An Indiana healthcare organization (HCO) has the dubious honor of becoming the first in 2018 to be forced offline by ransomware.
Hancock Health suffered the attack at around 9.30 pm last Thursday, local time, the HCO revealed in a statement yesterday.
The amount of Bitcoin demanded and the type of ransomware used are at present unknown. However, local reports at the time claimed that the entire network was affected – including 20 physician offices, wellness centers, hospitals and other facilities – forcing doctors, nurses and admin staff back to using pen and paper.
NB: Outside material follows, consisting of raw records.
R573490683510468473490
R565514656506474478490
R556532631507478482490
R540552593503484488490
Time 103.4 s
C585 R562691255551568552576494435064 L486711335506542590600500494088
The HCO appears to have recovered remarkably quickly from the incident, presumably restoring from back-ups.
Its statement continued:
“Through the effective teamwork of the Hancock technology team, an expert technology consulting group, and our clinical team, Hancock was able to recover the use of its computers, and at this time, there is no evidence that any patient information was adversely affected. Hancock is continuing to work with national law enforcement to learn more about the incident. We plan to provide additional information to our community regarding this act soon.”
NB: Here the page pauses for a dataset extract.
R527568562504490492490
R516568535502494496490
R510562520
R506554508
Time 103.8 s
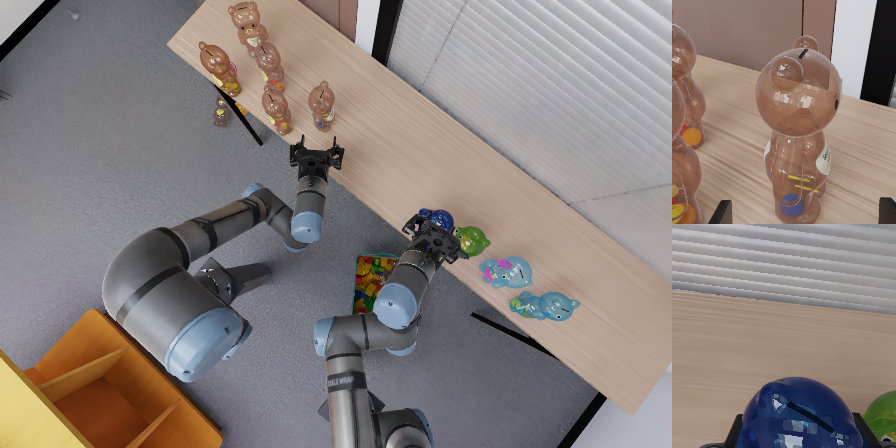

HCOs are thought to be particularly vulnerable to ransomware, given their large number of diverse endpoints and users, sometimes poor levels of cybersecurity, and the criticality of IT systems.
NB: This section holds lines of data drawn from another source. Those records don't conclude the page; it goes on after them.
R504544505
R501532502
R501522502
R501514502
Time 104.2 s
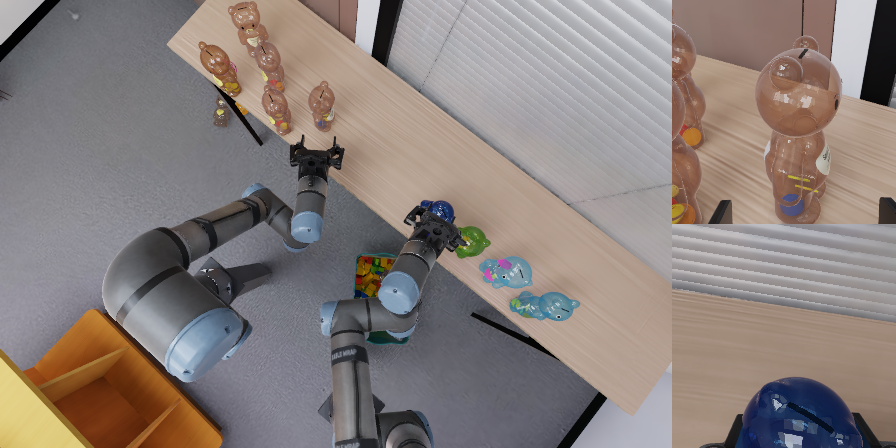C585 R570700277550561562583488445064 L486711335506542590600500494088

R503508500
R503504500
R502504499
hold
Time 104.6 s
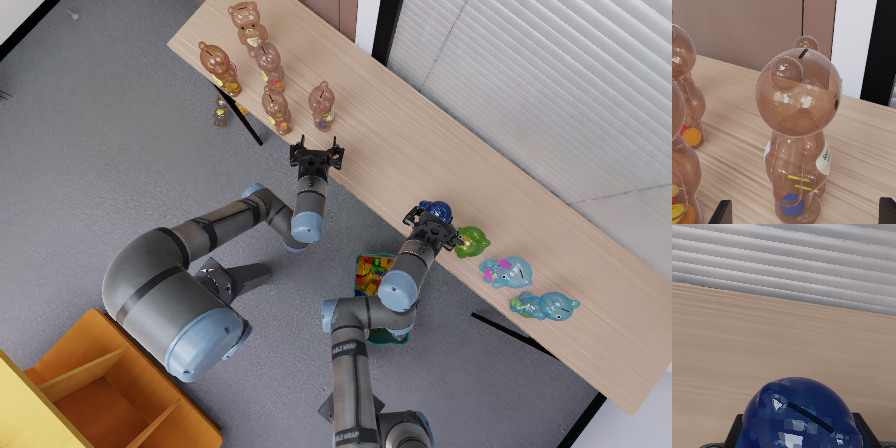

The NHS was famously hit hard by WannaCry in May 2017, with an estimated 19,000 operations and appointments cancelled as a result.
“As all good healthcare professionals know, prevention is better than treatment,” argued Infoblox technology director, Gary Cox.
“All organizations must ensure that their security measures are up to scratch: from having all software patched and up-to-date and making sure users observe best practice, to deploying DNS effectively as an enforcement point to block ransomware.”
McAfee chief scientist, Raj Samani, added that the cybersecurity industry needs to improve its response to attacks on public services through better threat intelligence sharing.
“Traditionally many companies see their intelligence as a way of gaining a competitive advantage. However, as the amount of disruption continues to increase, 2018 needs to be the year where intelligence sharing after a successful attack becomes the norm,” he argued.